The system's ability to universally apply these assessments across any educational content makes it an invaluable tool for educators at all levels, from elementary to post-secondary education. The probes are not only quick and efficient to administer but are also designed to be intuitive and straightforward for all stakeholders, including educators, students, and parents. This ease of use, combined with the collaborative insights provided by the ChatBot, ensures that the system can be effectively implemented and utilized across diverse educational settings. It supports a holistic approach to education, where continuous assessment, immediate feedback, and proactive instructional collaboration drive both student improvement and instructional excellence.
In additional aspects, the process/approach described in the present disclosure may be used as a memory exercise, such as showing a picture and then clicking on associated elements from what the students remember in the picture, or as a word association assessment, such as in psychological testing. In further aspects, the approach may be turned into a brain exercise game that is a speed test (i.e., math equations could be displayed, and the user would see how quickly they could associate the right answer to the equation) which would build the students' automaticity for solving math equations that are needed for more difficult mathematics. Furthermore, for skills in which quick recognition will provide benefit, this approach may be adapted, e.g., work training programs.

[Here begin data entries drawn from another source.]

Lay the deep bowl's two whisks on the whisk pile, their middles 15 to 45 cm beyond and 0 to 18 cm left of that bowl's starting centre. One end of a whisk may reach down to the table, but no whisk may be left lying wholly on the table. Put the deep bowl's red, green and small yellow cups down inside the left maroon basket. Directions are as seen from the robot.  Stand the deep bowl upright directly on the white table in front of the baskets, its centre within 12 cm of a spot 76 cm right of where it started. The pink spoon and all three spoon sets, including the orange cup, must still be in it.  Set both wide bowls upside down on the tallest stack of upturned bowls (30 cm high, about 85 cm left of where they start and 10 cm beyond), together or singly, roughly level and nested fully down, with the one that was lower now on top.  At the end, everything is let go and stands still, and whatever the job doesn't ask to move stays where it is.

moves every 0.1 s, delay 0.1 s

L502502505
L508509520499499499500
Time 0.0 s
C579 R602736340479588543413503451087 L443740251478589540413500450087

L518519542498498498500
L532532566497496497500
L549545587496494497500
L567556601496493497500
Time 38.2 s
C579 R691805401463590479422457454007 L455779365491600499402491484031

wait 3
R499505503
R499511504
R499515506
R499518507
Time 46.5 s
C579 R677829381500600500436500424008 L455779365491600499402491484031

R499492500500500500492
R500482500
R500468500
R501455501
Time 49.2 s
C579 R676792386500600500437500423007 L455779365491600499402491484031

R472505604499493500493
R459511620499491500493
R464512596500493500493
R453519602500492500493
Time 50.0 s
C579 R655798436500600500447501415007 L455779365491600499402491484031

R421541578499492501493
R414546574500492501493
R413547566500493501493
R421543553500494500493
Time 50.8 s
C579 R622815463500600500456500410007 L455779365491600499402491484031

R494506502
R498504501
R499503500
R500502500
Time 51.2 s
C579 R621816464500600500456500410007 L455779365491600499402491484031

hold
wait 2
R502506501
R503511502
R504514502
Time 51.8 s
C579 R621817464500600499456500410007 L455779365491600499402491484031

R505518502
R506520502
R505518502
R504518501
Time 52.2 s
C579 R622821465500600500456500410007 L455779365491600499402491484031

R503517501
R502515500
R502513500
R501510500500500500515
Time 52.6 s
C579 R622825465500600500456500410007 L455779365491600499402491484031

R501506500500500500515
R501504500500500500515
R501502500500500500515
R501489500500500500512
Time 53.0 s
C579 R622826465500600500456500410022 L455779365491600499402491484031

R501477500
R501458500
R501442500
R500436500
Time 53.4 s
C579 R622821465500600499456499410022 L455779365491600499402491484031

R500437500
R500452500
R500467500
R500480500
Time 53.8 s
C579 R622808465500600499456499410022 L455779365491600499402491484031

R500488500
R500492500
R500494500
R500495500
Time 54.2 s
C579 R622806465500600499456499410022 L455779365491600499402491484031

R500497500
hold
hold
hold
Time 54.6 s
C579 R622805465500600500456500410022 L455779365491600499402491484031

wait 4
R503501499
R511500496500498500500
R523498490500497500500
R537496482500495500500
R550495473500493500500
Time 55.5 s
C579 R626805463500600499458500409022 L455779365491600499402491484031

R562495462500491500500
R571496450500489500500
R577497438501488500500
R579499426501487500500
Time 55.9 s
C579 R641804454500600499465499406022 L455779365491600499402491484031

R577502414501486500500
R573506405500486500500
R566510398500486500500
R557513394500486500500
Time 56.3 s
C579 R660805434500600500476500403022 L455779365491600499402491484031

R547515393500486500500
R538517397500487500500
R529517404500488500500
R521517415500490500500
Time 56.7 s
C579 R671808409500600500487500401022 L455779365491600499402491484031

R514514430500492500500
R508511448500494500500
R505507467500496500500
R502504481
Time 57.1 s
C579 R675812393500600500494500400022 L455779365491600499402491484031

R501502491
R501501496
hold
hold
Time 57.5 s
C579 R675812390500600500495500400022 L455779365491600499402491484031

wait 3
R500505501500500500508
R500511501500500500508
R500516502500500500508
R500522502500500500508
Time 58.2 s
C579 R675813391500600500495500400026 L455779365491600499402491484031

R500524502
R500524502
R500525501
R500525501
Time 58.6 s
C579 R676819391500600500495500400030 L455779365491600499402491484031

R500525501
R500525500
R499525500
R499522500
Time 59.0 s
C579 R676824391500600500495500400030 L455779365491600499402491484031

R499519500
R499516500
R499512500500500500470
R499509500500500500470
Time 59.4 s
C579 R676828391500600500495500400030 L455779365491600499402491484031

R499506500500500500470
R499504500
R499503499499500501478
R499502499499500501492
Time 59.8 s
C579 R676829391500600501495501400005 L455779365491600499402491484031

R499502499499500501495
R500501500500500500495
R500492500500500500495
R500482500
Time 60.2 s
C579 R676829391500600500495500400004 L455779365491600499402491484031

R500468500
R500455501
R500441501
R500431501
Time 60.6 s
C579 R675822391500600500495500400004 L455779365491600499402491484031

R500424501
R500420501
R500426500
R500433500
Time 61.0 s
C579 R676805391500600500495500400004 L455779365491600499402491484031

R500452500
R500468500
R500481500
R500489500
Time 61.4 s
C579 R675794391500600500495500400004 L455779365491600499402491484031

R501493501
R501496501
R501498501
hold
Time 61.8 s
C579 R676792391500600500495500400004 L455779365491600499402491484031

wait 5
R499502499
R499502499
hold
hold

The system 100 stands out for its innovative online vocabulary matching approach, which functions as a sophisticated form of curriculum-based measurement (CBM). This approach is not merely a traditional assessment tool; it serves as an active, dynamic indicator of a student's progress throughout the course curriculum. By continuously monitoring vocabulary comprehension, the system provides real-time, quantitative data that educators can utilize to make informed decisions about curriculum planning and instructional adjustments. The continuous flow of data enables a more responsive and adaptive educational environment, where adjustments can be made in near real-time to address emerging needs.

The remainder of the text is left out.